“As a surveyor in my forties, I must be ready for any future change,” says James Shaw Jr., president-elect of the Maryland Society of Surveyors and their Surveyor of the Year for 2012. James represents the new wave of leadership in the surveying profession: he’s experienced in core disciplines of cadastral, geodetic, and development surveying and also integrates other geomatics elements such as remote sensing, information technology, scanning, GNSS, CAD, and GIS data acquisition in his role as project surveyor with a multi-disciplined consulting firm.
To predict the future I examine current new technologies and potentially beneficial academic research, considering accuracy, speed, and cost as constant forces in land surveying. I center my attention on GNSS, reality-capture devices, drones, GIS, and augmented reality.
GPS has proven that accurate and precise positioning is a vital resource. The five global positioning systems in place by 2025 will make more than 115 satellites available, allowing 15-centimeter or better autonomous positioning and sub-centimeter accuracy with proper corrections. A terrestrial-based network to augment positioning underground, underwater, inside buildings, and under canopy is inevitable. GNSS devices will be slightly larger than a standard U.S. quarter.
This advancement could just about eliminate the use of total stations and traverse networks. A single, real-time corrected GNSS device will provide locations for boundary markers and very specific single-point locations.
Outside the realm of single point locations, reality capture will be preferred. Laser scanners will be replaced by 3D orthometric cameras, outfitted with an array of sensors including infrared, multi-spectrum, and thermal capture abilities. The prevalence of 3D capture devices will also lead to crowd-sourcing in the gathering of 3D site data. Laser scanning will survive, limited to micron-level accuracy captured within seconds instead of minutes.

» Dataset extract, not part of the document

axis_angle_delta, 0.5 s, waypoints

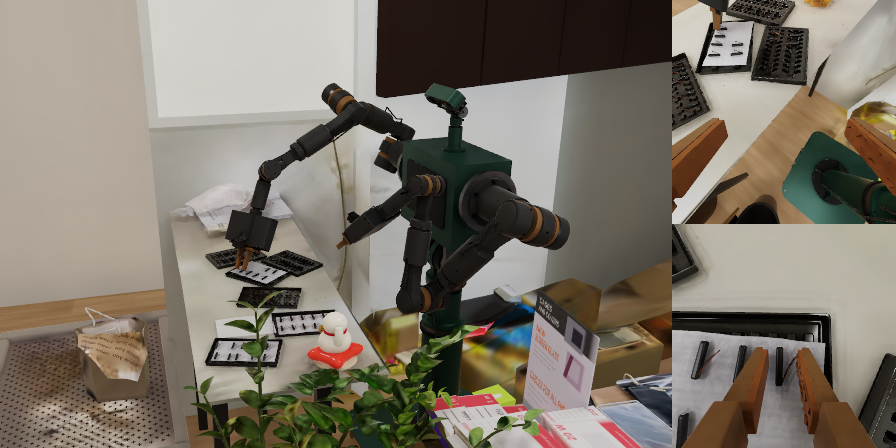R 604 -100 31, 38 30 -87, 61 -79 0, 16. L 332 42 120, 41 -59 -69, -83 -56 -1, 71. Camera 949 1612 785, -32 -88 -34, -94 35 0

Aerial drones outfitted with GNSS and reality capture devices, working autonomously with minimal instruction and communicating with each other to ensure complete site coverage, will enable a single surveyor to capture hundreds of acres of land or thousands of square feet of building interiors in high resolution in hours. Intelligent GNSS-enabled targets onsite will communicate positioning corrections to the drones.
Aquatic drones will “fly” through rivers, ponds, lakes, oceans, and submerged culverts collecting sonar images of river beds, sea beds, and submerged structures. Terrestrial drones will map and catalog subsurface utilities. More rudimentary location techniques will be required to locate utilities into which a drone cannot be placed.
Automated modeling of 3D captured elements will eventually need minimal hands-on adjustment. Traditional drafting will cease to exist. CAD/GIS will evolve to the point where raw 3D capture becomes the base model for engineering and architectural designs.
Using these combined technologies, the surveyor becomes the recognized expert at high-accuracy reality capture, both indoors and out, and the primary source for architectural as-built data—providing existing structure models for architectural design.
Collaboration will be the norm. Proprietary practice will cease. All geospatial intelligence will be stored in vast, collective databases (GIS). Each professional will be recognized as the contributor of specific geospatial information through meta-data and branding. Income will be generated by licensing access to the data.
Virtual duplication of our world is a goal of many in business, science, and academia. As the expert in geospatial location, the licensed land surveyor must play a prominent role in the foundation of this virtual world and would regain lost esteem by contributing the high-accuracy reality capture and definitive property locations to the databases. Otherwise, we could see the end of our profession within the next 30 years.
It will take 30 to 40 years to map the 70 million parcels, 2.3 billion acres, 5 million commercial buildings, and 350,000 industrial facilities in the United States. Then surveyors will maintain and update the geospatial locations (topography, buildings, boundaries, easements) as needed.
The building of these databases will cause the eventual elimination of many jobs in surveying, title abstraction, subsurface utility location, building documentation, aerial mapping, drafting, and construction layout. Survey field crews will be unnecessary. With a current median age of 57, the number of licensed surveyors will decrease. Technology and automation will allow the remaining few to fill the void.
The final affecting technology will be augmented reality, achieved through specialized glasses, contacts, implants, or projected holograms. In the future we will examine the geospatial database visually in real-time. A surveyor will visualize the drones collecting data to see any areas missed or that need enhancement. Property owners will see boundary lines, zoning setback lines, and easements projected onto the existing ground as a visible entity. Municipal reviewers will see proposed land improvements or buildings projected onto an existing site. Construction workers will see where to grade or install structures. Augmented reality will make geospatial location a commonplace utility.
All these predictions are based on existing technologies. I am merely ruminating on the perfection, combination, and adoption of these technologies to solve today’s common problems. Possibly there are disruptive technologies, yet developed, which will forever alter land surveying as we know it. One thing is certain, the future will be exciting, and I cannot wait to be a part of it.